The venerable S&P Dow Jones company issues a report called SPIVA, which is short for Standard and Poor’s Indices Versus Active. It’s an authoritative, ongoing comparison of actively managed performance versus relevant indexes. Here’s what SPIVA reports on the results of a broad-market index versus the average of all domestic stock funds over three time periods, each ending on December 31, 2015:

  • The three-year record shows that 81 percent of actively managed funds failed to beat the S&P Composite Index of 1500 stocks, which covers 90 percent of the U.S. stock market.
  • The five-year record shows that 88 percent of actively managed funds failed to beat that index.
  • The 10-year record shows that 83 percent of actively managed funds failed to beat that index.

So whether you look at three years, five years, or 10 years, more than 80 percent of actively managed funds failed to outperform a broad-market index. And last year? To pick one example, the Vanguard Total U.S. Stock Market Index Fund turned in a scorching 18.07% return.

“But,” someone may say, “those special index funds didn’t beat all the actively managed funds. So I’ll just buy the ones that beat the indexes.”

Lots of luck. What you’ll find is that there’s little to no consistency from year to year; last year’s winners are likely to be this year’s losers. Here’s how bad it gets:

Two, then none.
In 2014, researchers at S&P Dow Jones Indices studied the performance of of 2,862 actively managed mutual funds over a five-year period starting in 2010. These were funds that were in the top quarter of performance (called a “quartile”) in March of 2010. Want to guess how many of those high-fliers stayed in the top quartile for the entire 5-year period?

The answer is two. That’s two out of 2,862. Imagine the odds against picking those two in 2010. (I hope someone reading this calculates the odds. Common sense tells me they must be astronomical.)

And it gets worse. The researchers also looked at how many of the 2,862 funds stayed in the top quartile through six years. The answer this time: none. One of the two top-quartile funds after five years plunged to the bottom quartile in the sixth year, while the other one sank to the third quartile.

But suppose you were lucky enough to buy one of those funds in 2010. What then? Well, if that fund was doing well, it’s likely that the broad-market index funds were also doing well. So your gain over their performance would probably have been no more than a couple of percentage points, depending on when you sold.

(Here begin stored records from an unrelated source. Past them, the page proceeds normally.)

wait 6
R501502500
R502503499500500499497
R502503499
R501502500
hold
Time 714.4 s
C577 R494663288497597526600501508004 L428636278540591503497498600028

Aside from earning only a small net gain over an index fund, there’s another issue you would have had to confront: when to sell, always a tough decision. As the outperforming fund started to turn down, you may not have immediately sold. Having done well with the fund, you may have decided to hang in there, even as the fund sank lower and lower. In that case, by the time you finally sold, your gain may have turned into a loss.

Which leaves us with the conclusion that human nature is yet another reason to prefer broad market index funds to owning individual stocks or funds.

In future posts, I’ll explain why broad market (and total market) index funds typically outperform actively managed funds and portfolios. I’ll also review a strategy for comfortable investing and comment on which types of index funds are likely to give you the best results.